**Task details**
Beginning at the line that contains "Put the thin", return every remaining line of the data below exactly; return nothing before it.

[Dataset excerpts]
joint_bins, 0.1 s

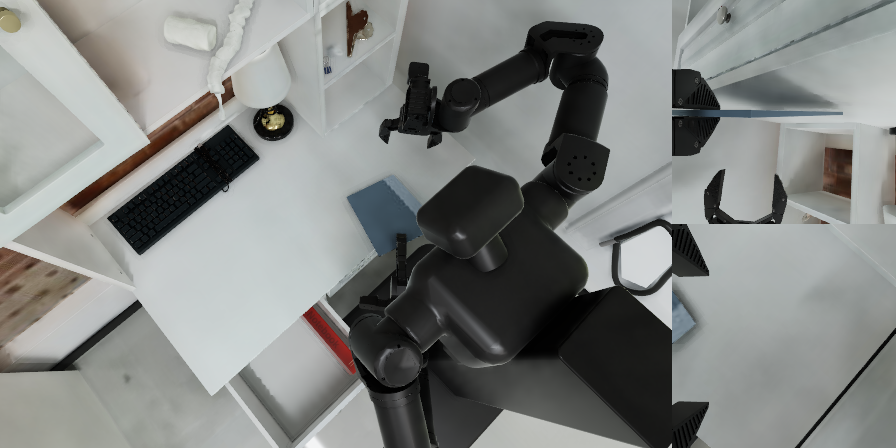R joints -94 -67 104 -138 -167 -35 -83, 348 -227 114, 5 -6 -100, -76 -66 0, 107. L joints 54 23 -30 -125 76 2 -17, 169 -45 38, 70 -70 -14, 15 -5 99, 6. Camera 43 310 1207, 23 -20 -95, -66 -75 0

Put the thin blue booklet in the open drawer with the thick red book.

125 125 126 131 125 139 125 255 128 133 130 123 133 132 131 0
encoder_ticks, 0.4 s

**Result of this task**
Put the thin blue booklet in the open drawer with the thick red book.

125 125 126 131 125 139 125 255 128 133 130 123 133 132 131 0
encoder_ticks, 0.4 s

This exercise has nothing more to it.